Professora sentada à mesa, comendo algo e assistindo seus alunos conversarem alto, e espalhados, demais para que pudessem estar falando sobre o mesmo assunto. Aproximo-me e ouço: “Você pode tentar falar com eles. Eu tô meio rouca, mas eu vim pra sala pra eles não ficarem sem aula”.  

Trinta e quatro alunos no “terceiro A”. Turma com cinco trabalhadores. Grupos de amigos nos quatro cantos da sala. E uma jovem grita: “gente, cala a boca aí que o moço quer falar!”. Silêncio parcial, e nada duradouro. Cinco interrupções, somente da mesma solidária menina, até que saísse a pergunta: vocês seriam favoráveis a uma possível cultura de não reprovação no terceiro ano?

Papel e caneta entregues para que cada um possa opinar de maneira organizada e, é claro, a mesma jovem pula de sua cadeira para garantir seu voto sem vacilo algum, com um sorriso esperto no rosto: sim. E foi seguida por mais 20 dos seus colegas ali presentes. Os outros 13 afirmaram ser contra, apresentando discurso semelhante ao dos 9 jovens que se mostraram contrários à possibilidade no “terceiro C”.

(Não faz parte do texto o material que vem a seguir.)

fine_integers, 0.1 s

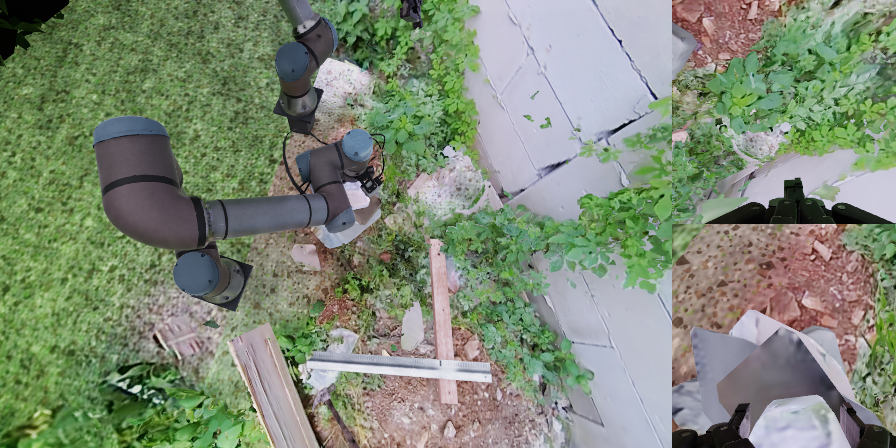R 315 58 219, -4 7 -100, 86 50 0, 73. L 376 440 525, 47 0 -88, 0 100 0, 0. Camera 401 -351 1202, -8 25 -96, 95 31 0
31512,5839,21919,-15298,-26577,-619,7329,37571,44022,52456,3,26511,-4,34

Turma em atividade, esta com 4 trabalhadores, e os “mesmos” grupos espalhados. Um destes, composto apenas por meninos que pareciam ver algo extremamente sigiloso e deveras interessante num celular, pelo modo como o escondiam e queriam vê-lo, todos ao mesmo tempo. A primeira jovem a se pronunciar: “Eu não! O aluno tem que ser aprovado é por mérito próprio”. Pela ênfase, talvez tenha influenciado alguns. Mas, com certeza, não a todos. Uma das jovens, esta particularmente, parecia mais velha, agarrou papel e caneta: “Quer saber? Eu sou é a favor mermo!”. Isso, pouquinho antes de fechar seu caderno e comunicar à professora que não mais faria a atividade. 18 dos 27 alunos desta turma se mostraram favoráveis. 

Em 2016, o terceiro ano apresentou uma média de aprovação menor que os anos anteriores. Foram 33 alunos reprovados, o que corresponde a 21% das turmas. Quase o dobro de 2015 e mais que o dobro de 2014.

 

 
*História do Estadual obtida no texto “89 anos da Escola Primária Superior da Cachoeira, hoje Colégio Estadual da Cachoeira: Onde tudo começou no Prédio å Rua Treze de maio nº. 13”, escrito por Anderson Luis de Jesus Pinto, estudante de Museologia pela UFRB, e entregue ao Estadual como presente pela comemoração pelo aniversário de 89 anos.